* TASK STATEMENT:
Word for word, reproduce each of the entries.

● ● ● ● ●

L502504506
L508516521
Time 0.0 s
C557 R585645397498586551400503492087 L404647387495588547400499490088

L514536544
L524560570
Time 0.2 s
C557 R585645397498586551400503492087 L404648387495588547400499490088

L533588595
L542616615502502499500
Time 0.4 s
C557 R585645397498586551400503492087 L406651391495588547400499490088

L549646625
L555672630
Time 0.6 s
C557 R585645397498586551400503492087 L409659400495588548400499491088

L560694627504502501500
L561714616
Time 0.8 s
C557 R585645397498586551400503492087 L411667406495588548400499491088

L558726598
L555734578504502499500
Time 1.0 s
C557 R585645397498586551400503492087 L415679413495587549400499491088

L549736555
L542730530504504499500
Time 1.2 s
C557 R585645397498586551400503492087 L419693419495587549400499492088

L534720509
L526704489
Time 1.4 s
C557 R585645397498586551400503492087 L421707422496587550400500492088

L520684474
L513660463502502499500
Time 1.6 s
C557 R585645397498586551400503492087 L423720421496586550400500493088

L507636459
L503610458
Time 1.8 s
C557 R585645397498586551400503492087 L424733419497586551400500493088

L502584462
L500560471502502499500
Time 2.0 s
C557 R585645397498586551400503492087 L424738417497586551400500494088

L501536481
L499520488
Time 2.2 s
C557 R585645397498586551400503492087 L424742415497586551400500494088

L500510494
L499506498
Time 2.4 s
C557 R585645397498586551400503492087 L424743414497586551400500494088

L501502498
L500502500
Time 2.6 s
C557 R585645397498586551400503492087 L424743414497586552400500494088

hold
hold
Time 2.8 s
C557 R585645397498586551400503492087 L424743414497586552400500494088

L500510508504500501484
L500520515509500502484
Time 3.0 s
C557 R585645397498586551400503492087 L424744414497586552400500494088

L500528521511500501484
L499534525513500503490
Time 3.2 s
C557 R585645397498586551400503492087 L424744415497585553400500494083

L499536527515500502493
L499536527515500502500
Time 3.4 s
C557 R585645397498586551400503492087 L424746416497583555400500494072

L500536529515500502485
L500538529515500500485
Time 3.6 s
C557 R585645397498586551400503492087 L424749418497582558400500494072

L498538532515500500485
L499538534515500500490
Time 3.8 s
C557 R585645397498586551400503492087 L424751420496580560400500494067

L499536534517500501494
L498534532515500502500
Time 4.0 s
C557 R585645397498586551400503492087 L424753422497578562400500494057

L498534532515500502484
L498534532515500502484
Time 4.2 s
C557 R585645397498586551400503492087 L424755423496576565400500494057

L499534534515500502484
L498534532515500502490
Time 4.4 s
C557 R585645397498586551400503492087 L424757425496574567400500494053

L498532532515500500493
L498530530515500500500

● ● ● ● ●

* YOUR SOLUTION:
L502504506
L508516521
Time 0.0 s
C557 R585645397498586551400503492087 L404647387495588547400499490088

L514536544
L524560570
Time 0.2 s
C557 R585645397498586551400503492087 L404648387495588547400499490088

L533588595
L542616615502502499500
Time 0.4 s
C557 R585645397498586551400503492087 L406651391495588547400499490088

L549646625
L555672630
Time 0.6 s
C557 R585645397498586551400503492087 L409659400495588548400499491088

L560694627504502501500
L561714616
Time 0.8 s
C557 R585645397498586551400503492087 L411667406495588548400499491088

L558726598
L555734578504502499500
Time 1.0 s
C557 R585645397498586551400503492087 L415679413495587549400499491088

L549736555
L542730530504504499500
Time 1.2 s
C557 R585645397498586551400503492087 L419693419495587549400499492088

L534720509
L526704489
Time 1.4 s
C557 R585645397498586551400503492087 L421707422496587550400500492088

L520684474
L513660463502502499500
Time 1.6 s
C557 R585645397498586551400503492087 L423720421496586550400500493088

L507636459
L503610458
Time 1.8 s
C557 R585645397498586551400503492087 L424733419497586551400500493088

L502584462
L500560471502502499500
Time 2.0 s
C557 R585645397498586551400503492087 L424738417497586551400500494088

L501536481
L499520488
Time 2.2 s
C557 R585645397498586551400503492087 L424742415497586551400500494088

L500510494
L499506498
Time 2.4 s
C557 R585645397498586551400503492087 L424743414497586551400500494088

L501502498
L500502500
Time 2.6 s
C557 R585645397498586551400503492087 L424743414497586552400500494088

hold
hold
Time 2.8 s
C557 R585645397498586551400503492087 L424743414497586552400500494088

L500510508504500501484
L500520515509500502484
Time 3.0 s
C557 R585645397498586551400503492087 L424744414497586552400500494088

L500528521511500501484
L499534525513500503490
Time 3.2 s
C557 R585645397498586551400503492087 L424744415497585553400500494083

L499536527515500502493
L499536527515500502500
Time 3.4 s
C557 R585645397498586551400503492087 L424746416497583555400500494072

L500536529515500502485
L500538529515500500485
Time 3.6 s
C557 R585645397498586551400503492087 L424749418497582558400500494072

L498538532515500500485
L499538534515500500490
Time 3.8 s
C557 R585645397498586551400503492087 L424751420496580560400500494067

L499536534517500501494
L498534532515500502500
Time 4.0 s
C557 R585645397498586551400503492087 L424753422497578562400500494057

L498534532515500502484
L498534532515500502484
Time 4.2 s
C557 R585645397498586551400503492087 L424755423496576565400500494057

L499534534515500502484
L498534532515500502490
Time 4.4 s
C557 R585645397498586551400503492087 L424757425496574567400500494053

L498532532515500500493
L498530530515500500500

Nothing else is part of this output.